To dissect this complexity, we categorize compliance and response behaviors into archetypes, allowing us to simplify our understanding of participant interactions.

Compliance and Response Archetypes

  1. Compliance Behaviors:
    • Always Takers: Access the product regardless of assignment.
    • Compliers: Follow their assigned group.
    • Deniers: Do the opposite of their assignment.
    • Never Takers: Do not use the product, regardless of assignment.
  2. Response Behaviors:
    • Always Better: Achieve good outcomes regardless of product use.
    • Helped: Benefit from using the product.
    • Hurt: Experience negative outcomes when using the product but would have been fine without it.
    • Never Better: Do not achieve positive outcomes, regardless of product use.

This classification allows us to analyze participants based on their unique compliance and response types, ultimately leading to 16 distinct archetypes.

While we cannot pinpoint the exact distribution of these archetypes, understanding them helps us better formulate the Average Treatment Effect.

Exploring the Counterfactual

While we may never know the precise distribution of compliance and response behaviors, we understand that P(X, Y | Z) varies with U. In simpler terms, knowing the probabilities of outcomes based on treatment allows us to infer insights about underlying factors.

Now, let's pivot to our first video for further illustration.

The first video, "What is Your Product?", delves into understanding product effectiveness and how to assess if it meets user needs.

Although we lack the means to determine U's distribution, we can still derive valuable insights from the observable data.

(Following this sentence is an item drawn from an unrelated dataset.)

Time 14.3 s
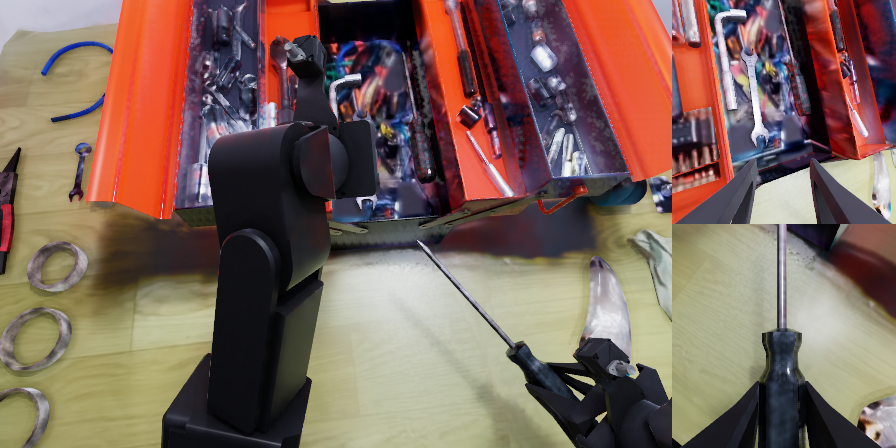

The Role of Intention-to-Treat Analysis

Standard practice in experimental research often involves Intention-to-Treat (ITT) analysis, which assesses the effect of treatment assignment rather than actual compliance. While convenient, this method can obscure significant information and lead to misleading conclusions.

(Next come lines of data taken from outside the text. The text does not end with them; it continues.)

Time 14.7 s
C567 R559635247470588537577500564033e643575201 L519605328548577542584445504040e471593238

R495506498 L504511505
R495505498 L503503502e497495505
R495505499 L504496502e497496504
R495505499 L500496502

Consider a simulated experiment in which we gather extensive data on compliance and outcomes, only to see ITT reduce this rich dataset into two simplistic measures. This approach risks discarding crucial insights.

To illustrate the importance of a more nuanced analysis, let’s watch another video.

In "Want to test a product? | Does It Really Work?", we explore the implications of analyzing treatment effects more rigorously.

By employing a causal model, we can uncover the true impact of treatment by considering the factors influencing compliance and response. Such an approach allows for a more accurate evaluation of product efficacy, moving beyond surface-level analysis.

Conclusion: The Power of Causal Thinking

Adopting a causal framework rather than relying solely on observed data empowers us to make informed decisions about product effectiveness. Although many statistical methods may yield similar results, recognizing the potential for divergence highlights the importance of understanding the underlying processes that shape our data.

In summary, I hope this discussion equips you with new tools for evaluating product impact and a fresh perspective on problem-solving.